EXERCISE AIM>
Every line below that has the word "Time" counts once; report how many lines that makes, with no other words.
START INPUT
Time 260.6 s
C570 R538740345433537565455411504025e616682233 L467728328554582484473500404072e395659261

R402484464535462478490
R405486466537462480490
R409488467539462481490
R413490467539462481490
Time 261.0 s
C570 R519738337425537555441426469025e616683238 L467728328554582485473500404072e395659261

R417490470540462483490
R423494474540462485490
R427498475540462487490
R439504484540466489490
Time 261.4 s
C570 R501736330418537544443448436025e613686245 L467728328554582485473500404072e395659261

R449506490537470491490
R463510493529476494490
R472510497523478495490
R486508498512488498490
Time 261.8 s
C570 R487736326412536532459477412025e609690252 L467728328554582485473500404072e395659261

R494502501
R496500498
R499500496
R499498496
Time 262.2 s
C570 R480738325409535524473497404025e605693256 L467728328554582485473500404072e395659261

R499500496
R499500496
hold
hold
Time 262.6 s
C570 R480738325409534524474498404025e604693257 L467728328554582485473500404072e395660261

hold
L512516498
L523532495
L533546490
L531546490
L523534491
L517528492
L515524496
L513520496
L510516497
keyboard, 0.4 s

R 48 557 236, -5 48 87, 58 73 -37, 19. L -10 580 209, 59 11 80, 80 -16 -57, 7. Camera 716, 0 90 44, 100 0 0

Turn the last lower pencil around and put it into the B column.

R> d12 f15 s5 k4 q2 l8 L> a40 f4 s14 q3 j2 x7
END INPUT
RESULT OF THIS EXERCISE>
6